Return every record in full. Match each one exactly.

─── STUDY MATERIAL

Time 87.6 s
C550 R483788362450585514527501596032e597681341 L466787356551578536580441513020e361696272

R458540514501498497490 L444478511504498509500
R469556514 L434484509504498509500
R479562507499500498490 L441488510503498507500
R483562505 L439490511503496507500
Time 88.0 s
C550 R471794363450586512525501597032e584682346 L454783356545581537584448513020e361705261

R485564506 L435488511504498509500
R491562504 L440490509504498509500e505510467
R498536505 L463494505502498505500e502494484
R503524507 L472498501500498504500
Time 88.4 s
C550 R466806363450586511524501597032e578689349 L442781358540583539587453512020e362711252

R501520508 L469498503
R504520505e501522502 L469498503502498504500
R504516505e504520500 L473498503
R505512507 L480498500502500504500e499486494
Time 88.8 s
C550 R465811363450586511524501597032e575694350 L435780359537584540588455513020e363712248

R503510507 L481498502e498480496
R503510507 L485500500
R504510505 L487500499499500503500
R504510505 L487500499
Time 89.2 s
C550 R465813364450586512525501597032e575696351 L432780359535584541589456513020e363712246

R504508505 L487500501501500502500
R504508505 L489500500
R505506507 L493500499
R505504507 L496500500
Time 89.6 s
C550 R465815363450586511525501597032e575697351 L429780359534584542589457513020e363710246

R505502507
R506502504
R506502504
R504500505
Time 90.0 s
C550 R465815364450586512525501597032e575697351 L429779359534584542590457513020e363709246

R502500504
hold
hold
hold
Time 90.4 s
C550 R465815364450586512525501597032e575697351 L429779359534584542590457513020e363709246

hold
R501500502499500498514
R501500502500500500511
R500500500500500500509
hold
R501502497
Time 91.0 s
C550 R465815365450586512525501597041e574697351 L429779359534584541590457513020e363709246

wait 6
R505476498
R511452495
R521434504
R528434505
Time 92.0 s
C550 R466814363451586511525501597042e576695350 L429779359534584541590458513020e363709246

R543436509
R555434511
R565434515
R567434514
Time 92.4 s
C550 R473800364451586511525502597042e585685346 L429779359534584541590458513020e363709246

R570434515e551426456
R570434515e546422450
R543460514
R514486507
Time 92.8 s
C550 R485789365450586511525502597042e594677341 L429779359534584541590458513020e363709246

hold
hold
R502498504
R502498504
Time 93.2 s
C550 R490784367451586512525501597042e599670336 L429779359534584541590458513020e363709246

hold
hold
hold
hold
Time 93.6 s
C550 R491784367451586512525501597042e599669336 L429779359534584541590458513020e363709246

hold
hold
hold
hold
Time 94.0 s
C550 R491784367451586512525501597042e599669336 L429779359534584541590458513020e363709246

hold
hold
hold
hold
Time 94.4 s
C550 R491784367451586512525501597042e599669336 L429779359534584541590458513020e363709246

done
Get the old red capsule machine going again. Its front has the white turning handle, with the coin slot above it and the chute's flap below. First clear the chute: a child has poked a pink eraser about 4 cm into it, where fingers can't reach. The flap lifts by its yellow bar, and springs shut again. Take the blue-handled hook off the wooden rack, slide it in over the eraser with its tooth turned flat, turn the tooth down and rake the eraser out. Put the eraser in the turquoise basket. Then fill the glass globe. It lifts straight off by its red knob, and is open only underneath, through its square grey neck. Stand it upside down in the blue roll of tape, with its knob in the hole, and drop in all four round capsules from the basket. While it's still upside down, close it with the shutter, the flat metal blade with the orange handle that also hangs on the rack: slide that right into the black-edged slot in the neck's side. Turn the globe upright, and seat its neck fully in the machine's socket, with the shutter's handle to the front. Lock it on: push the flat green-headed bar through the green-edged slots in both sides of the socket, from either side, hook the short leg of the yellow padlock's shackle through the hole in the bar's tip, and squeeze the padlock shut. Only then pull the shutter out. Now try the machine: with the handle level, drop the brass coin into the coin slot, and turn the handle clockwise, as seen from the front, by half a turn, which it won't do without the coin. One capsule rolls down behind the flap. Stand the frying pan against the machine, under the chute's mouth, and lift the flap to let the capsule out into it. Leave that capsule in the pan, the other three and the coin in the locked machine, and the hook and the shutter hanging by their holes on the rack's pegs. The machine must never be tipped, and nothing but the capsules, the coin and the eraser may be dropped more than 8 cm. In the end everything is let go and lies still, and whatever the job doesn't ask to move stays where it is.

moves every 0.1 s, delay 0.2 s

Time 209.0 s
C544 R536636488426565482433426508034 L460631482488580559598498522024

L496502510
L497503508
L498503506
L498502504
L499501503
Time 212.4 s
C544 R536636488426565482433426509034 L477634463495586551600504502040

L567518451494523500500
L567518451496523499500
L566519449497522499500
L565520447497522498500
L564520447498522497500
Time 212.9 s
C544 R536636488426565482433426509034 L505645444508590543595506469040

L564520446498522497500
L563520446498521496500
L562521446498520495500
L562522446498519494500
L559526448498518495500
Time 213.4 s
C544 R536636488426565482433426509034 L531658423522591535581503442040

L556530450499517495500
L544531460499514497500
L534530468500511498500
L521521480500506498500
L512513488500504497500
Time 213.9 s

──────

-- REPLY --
Time 87.6 s
C550 R483788362450585514527501596032e597681341 L466787356551578536580441513020e361696272

R458540514501498497490 L444478511504498509500
R469556514 L434484509504498509500
R479562507499500498490 L441488510503498507500
R483562505 L439490511503496507500
Time 88.0 s
C550 R471794363450586512525501597032e584682346 L454783356545581537584448513020e361705261

R485564506 L435488511504498509500
R491562504 L440490509504498509500e505510467
R498536505 L463494505502498505500e502494484
R503524507 L472498501500498504500
Time 88.4 s
C550 R466806363450586511524501597032e578689349 L442781358540583539587453512020e362711252

R501520508 L469498503
R504520505e501522502 L469498503502498504500
R504516505e504520500 L473498503
R505512507 L480498500502500504500e499486494
Time 88.8 s
C550 R465811363450586511524501597032e575694350 L435780359537584540588455513020e363712248

R503510507 L481498502e498480496
R503510507 L485500500
R504510505 L487500499499500503500
R504510505 L487500499
Time 89.2 s
C550 R465813364450586512525501597032e575696351 L432780359535584541589456513020e363712246

R504508505 L487500501501500502500
R504508505 L489500500
R505506507 L493500499
R505504507 L496500500
Time 89.6 s
C550 R465815363450586511525501597032e575697351 L429780359534584542589457513020e363710246

R505502507
R506502504
R506502504
R504500505
Time 90.0 s
C550 R465815364450586512525501597032e575697351 L429779359534584542590457513020e363709246

R502500504
hold
hold
hold
Time 90.4 s
C550 R465815364450586512525501597032e575697351 L429779359534584542590457513020e363709246

hold
R501500502499500498514
R501500502500500500511
R500500500500500500509
hold
R501502497
Time 91.0 s
C550 R465815365450586512525501597041e574697351 L429779359534584541590457513020e363709246

wait 6
R505476498
R511452495
R521434504
R528434505
Time 92.0 s
C550 R466814363451586511525501597042e576695350 L429779359534584541590458513020e363709246

R543436509
R555434511
R565434515
R567434514
Time 92.4 s
C550 R473800364451586511525502597042e585685346 L429779359534584541590458513020e363709246

R570434515e551426456
R570434515e546422450
R543460514
R514486507
Time 92.8 s
C550 R485789365450586511525502597042e594677341 L429779359534584541590458513020e363709246

hold
hold
R502498504
R502498504
Time 93.2 s
C550 R490784367451586512525501597042e599670336 L429779359534584541590458513020e363709246

hold
hold
hold
hold
Time 93.6 s
C550 R491784367451586512525501597042e599669336 L429779359534584541590458513020e363709246

hold
hold
hold
hold
Time 94.0 s
C550 R491784367451586512525501597042e599669336 L429779359534584541590458513020e363709246

hold
hold
hold
hold
Time 94.4 s
C550 R491784367451586512525501597042e599669336 L429779359534584541590458513020e363709246

done
Get the old red capsule machine going again. Its front has the white turning handle, with the coin slot above it and the chute's flap below. First clear the chute: a child has poked a pink eraser about 4 cm into it, where fingers can't reach. The flap lifts by its yellow bar, and springs shut again. Take the blue-handled hook off the wooden rack, slide it in over the eraser with its tooth turned flat, turn the tooth down and rake the eraser out. Put the eraser in the turquoise basket. Then fill the glass globe. It lifts straight off by its red knob, and is open only underneath, through its square grey neck. Stand it upside down in the blue roll of tape, with its knob in the hole, and drop in all four round capsules from the basket. While it's still upside down, close it with the shutter, the flat metal blade with the orange handle that also hangs on the rack: slide that right into the black-edged slot in the neck's side. Turn the globe upright, and seat its neck fully in the machine's socket, with the shutter's handle to the front. Lock it on: push the flat green-headed bar through the green-edged slots in both sides of the socket, from either side, hook the short leg of the yellow padlock's shackle through the hole in the bar's tip, and squeeze the padlock shut. Only then pull the shutter out. Now try the machine: with the handle level, drop the brass coin into the coin slot, and turn the handle clockwise, as seen from the front, by half a turn, which it won't do without the coin. One capsule rolls down behind the flap. Stand the frying pan against the machine, under the chute's mouth, and lift the flap to let the capsule out into it. Leave that capsule in the pan, the other three and the coin in the locked machine, and the hook and the shutter hanging by their holes on the rack's pegs. The machine must never be tipped, and nothing but the capsules, the coin and the eraser may be dropped more than 8 cm. In the end everything is let go and lies still, and whatever the job doesn't ask to move stays where it is.

moves every 0.1 s, delay 0.2 s

Time 209.0 s
C544 R536636488426565482433426508034 L460631482488580559598498522024

L496502510
L497503508
L498503506
L498502504
L499501503
Time 212.4 s
C544 R536636488426565482433426509034 L477634463495586551600504502040

L567518451494523500500
L567518451496523499500
L566519449497522499500
L565520447497522498500
L564520447498522497500
Time 212.9 s
C544 R536636488426565482433426509034 L505645444508590543595506469040

L564520446498522497500
L563520446498521496500
L562521446498520495500
L562522446498519494500
L559526448498518495500
Time 213.4 s
C544 R536636488426565482433426509034 L531658423522591535581503442040

L556530450499517495500
L544531460499514497500
L534530468500511498500
L521521480500506498500
L512513488500504497500
Time 213.9 s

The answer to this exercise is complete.